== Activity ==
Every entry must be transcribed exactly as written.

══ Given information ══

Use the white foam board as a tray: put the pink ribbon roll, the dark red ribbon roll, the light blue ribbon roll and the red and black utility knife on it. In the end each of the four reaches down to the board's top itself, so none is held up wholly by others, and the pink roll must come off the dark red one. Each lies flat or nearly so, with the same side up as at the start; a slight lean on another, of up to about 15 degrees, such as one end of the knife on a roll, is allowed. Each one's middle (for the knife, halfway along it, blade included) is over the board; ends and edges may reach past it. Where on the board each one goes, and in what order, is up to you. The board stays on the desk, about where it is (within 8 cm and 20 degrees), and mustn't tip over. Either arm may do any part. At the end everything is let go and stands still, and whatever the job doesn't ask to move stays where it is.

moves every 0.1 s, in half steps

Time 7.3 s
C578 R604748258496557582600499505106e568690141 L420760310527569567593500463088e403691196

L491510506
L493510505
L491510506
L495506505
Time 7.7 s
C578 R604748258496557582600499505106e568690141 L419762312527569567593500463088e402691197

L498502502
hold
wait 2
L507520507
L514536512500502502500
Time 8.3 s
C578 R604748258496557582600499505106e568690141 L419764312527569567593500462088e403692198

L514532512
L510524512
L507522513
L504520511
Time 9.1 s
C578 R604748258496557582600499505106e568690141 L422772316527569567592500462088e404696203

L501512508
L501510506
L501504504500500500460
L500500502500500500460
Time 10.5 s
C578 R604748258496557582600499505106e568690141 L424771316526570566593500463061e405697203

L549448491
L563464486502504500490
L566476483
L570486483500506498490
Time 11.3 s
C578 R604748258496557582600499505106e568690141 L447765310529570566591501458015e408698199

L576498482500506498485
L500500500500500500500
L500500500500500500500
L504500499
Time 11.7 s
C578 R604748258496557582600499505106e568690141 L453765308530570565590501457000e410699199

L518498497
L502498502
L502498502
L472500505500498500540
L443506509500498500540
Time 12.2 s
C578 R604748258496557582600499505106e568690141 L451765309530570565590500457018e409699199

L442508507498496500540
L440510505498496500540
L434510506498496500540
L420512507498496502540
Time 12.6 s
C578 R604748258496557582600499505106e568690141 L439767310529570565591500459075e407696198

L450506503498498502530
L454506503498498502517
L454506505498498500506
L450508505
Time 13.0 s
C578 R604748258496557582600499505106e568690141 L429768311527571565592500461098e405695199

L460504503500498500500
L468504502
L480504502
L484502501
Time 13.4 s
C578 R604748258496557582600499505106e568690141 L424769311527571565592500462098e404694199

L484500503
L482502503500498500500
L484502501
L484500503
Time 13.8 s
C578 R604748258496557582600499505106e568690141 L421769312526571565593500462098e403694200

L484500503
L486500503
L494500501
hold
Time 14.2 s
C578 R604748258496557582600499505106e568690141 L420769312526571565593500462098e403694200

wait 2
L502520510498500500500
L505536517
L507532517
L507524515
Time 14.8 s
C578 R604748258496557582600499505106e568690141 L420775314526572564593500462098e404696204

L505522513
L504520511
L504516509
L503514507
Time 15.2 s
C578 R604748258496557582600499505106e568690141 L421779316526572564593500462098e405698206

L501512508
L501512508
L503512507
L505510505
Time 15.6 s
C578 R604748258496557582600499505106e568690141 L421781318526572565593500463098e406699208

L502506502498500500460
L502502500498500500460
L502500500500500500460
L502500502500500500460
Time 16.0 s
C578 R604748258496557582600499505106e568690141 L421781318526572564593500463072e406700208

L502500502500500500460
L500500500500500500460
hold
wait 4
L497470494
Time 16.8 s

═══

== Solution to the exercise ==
Use the white foam board as a tray: put the pink ribbon roll, the dark red ribbon roll, the light blue ribbon roll and the red and black utility knife on it. In the end each of the four reaches down to the board's top itself, so none is held up wholly by others, and the pink roll must come off the dark red one. Each lies flat or nearly so, with the same side up as at the start; a slight lean on another, of up to about 15 degrees, such as one end of the knife on a roll, is allowed. Each one's middle (for the knife, halfway along it, blade included) is over the board; ends and edges may reach past it. Where on the board each one goes, and in what order, is up to you. The board stays on the desk, about where it is (within 8 cm and 20 degrees), and mustn't tip over. Either arm may do any part. At the end everything is let go and stands still, and whatever the job doesn't ask to move stays where it is.

moves every 0.1 s, in half steps

Time 7.3 s
C578 R604748258496557582600499505106e568690141 L420760310527569567593500463088e403691196

L491510506
L493510505
L491510506
L495506505
Time 7.7 s
C578 R604748258496557582600499505106e568690141 L419762312527569567593500463088e402691197

L498502502
hold
wait 2
L507520507
L514536512500502502500
Time 8.3 s
C578 R604748258496557582600499505106e568690141 L419764312527569567593500462088e403692198

L514532512
L510524512
L507522513
L504520511
Time 9.1 s
C578 R604748258496557582600499505106e568690141 L422772316527569567592500462088e404696203

L501512508
L501510506
L501504504500500500460
L500500502500500500460
Time 10.5 s
C578 R604748258496557582600499505106e568690141 L424771316526570566593500463061e405697203

L549448491
L563464486502504500490
L566476483
L570486483500506498490
Time 11.3 s
C578 R604748258496557582600499505106e568690141 L447765310529570566591501458015e408698199

L576498482500506498485
L500500500500500500500
L500500500500500500500
L504500499
Time 11.7 s
C578 R604748258496557582600499505106e568690141 L453765308530570565590501457000e410699199

L518498497
L502498502
L502498502
L472500505500498500540
L443506509500498500540
Time 12.2 s
C578 R604748258496557582600499505106e568690141 L451765309530570565590500457018e409699199

L442508507498496500540
L440510505498496500540
L434510506498496500540
L420512507498496502540
Time 12.6 s
C578 R604748258496557582600499505106e568690141 L439767310529570565591500459075e407696198

L450506503498498502530
L454506503498498502517
L454506505498498500506
L450508505
Time 13.0 s
C578 R604748258496557582600499505106e568690141 L429768311527571565592500461098e405695199

L460504503500498500500
L468504502
L480504502
L484502501
Time 13.4 s
C578 R604748258496557582600499505106e568690141 L424769311527571565592500462098e404694199

L484500503
L482502503500498500500
L484502501
L484500503
Time 13.8 s
C578 R604748258496557582600499505106e568690141 L421769312526571565593500462098e403694200

L484500503
L486500503
L494500501
hold
Time 14.2 s
C578 R604748258496557582600499505106e568690141 L420769312526571565593500462098e403694200

wait 2
L502520510498500500500
L505536517
L507532517
L507524515
Time 14.8 s
C578 R604748258496557582600499505106e568690141 L420775314526572564593500462098e404696204

L505522513
L504520511
L504516509
L503514507
Time 15.2 s
C578 R604748258496557582600499505106e568690141 L421779316526572564593500462098e405698206

L501512508
L501512508
L503512507
L505510505
Time 15.6 s
C578 R604748258496557582600499505106e568690141 L421781318526572565593500463098e406699208

L502506502498500500460
L502502500498500500460
L502500500500500500460
L502500502500500500460
Time 16.0 s
C578 R604748258496557582600499505106e568690141 L421781318526572564593500463072e406700208

L502500502500500500460
L500500500500500500460
hold
wait 4
L497470494
Time 16.8 s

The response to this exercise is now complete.